His smile seemed so real, she could almost reach out and touch him. He seems so close she could smell his cologne. But this was only a dream. Her mind jumped to a few months later when he'd come and sat next to her outside the court house after Peter lost his first appeal. All he'd said then was that he was sorry. Now in her mind he was saying more. Probably things she'd wished he'd said.
"I'm sorry. I really am. Are you okay?"
"Thank you, and yes. I wasn't really sure I was ready for him to come home yet. I planned on him being in prison for ten years." She turned and looked at him.
"Well for what it's worth, what Peter did to you and your kids, wasn't okay. I just wish I could take all the pain and hurt away. I wish I could make it so that he would never be able to hurt you again. You put up a great front, but your eyes deceive your words. I learned all to well how to read those eyes back at Georgetown. You deserve someone who really loves you, who really cares about you."
"What are you saying Will?" Completely caught off guard she turned to face him.
"I'm saying that…" he paused. "I'm saying that I care, and if you need someone to talk to, I hope you know you can talk to me. You deserve to be happy Alicia!"
Her mind jumped ahead again to nearly a year later.
"You want to know what my plan is? My plan is I love you. I've probably loved you ever since Georgetown. So call me back."
She imagined calling him, and waking him up in the middle of the night.
"Hello"
"Will,"
"Alicia? I… I didn't think you would call me back tonight. What time is it?"
"It's three in morning. Will, I'm sorry to wake you, but I'm standing outside your front door. Could you come let me in?"
"You're here?" he said, pushing the blankets aside, heading for the front door.
"Yes"
As soon as he closed the door behind her she kissed him. The next thing she knew they were in his bed together. An hour later as they lay there together tangled up in each other, he was the first to speak.
"So I take it you got my message?" A broad grin spread across his lips.

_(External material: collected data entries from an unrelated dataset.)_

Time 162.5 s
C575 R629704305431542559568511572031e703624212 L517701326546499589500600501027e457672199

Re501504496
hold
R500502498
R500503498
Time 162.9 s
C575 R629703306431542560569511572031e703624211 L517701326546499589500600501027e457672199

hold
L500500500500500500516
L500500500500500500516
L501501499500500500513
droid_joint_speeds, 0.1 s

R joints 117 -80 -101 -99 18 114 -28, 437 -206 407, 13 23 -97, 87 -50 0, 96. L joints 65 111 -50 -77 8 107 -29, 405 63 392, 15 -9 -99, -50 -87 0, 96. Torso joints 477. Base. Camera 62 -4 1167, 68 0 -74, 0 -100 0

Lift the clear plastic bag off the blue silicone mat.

"Yes, and we need to talk. But I am tired right now. So can we just go to sleep and talk about things in the morning?"
"Alicia, it is morning!" She rolled her eyes, and playfully slapped his arm.
"I know!" She closed her eyes curling her body into his.
"I have to tell you something before you fall asleep," he said.
"What?"
"I love you, and I am not going to let this go. I am not losing you again."
"Again?" Her eyes opened again.
"Yes again. I lost you to Peter at Georgetown, and I'm not losing you to him again. I am going to fight for this Alicia. What ever it takes, I'm here. I am willing to make as many plans as we need. I'm willing to fight through all the "noise". I want to go to the parent teacher conferences, and the soccer games. I'm willing to do whatever it takes. I want to be with you… because I love you." They fell asleep in each others arms.
When she woke in the morning she was still in her bed, at her apartment. The other side of the bed was still made, the sheets cold.
She was struck by how real the dream had seemed. It was like he was right here next to me. Cary is right, I am not over him. What am I going to do? No time to ponder. I've got to get to breakfast with Diane, and Cary.
She crawled out of bed. Darn neck pain. I'd really rather just stay here and sleep all day.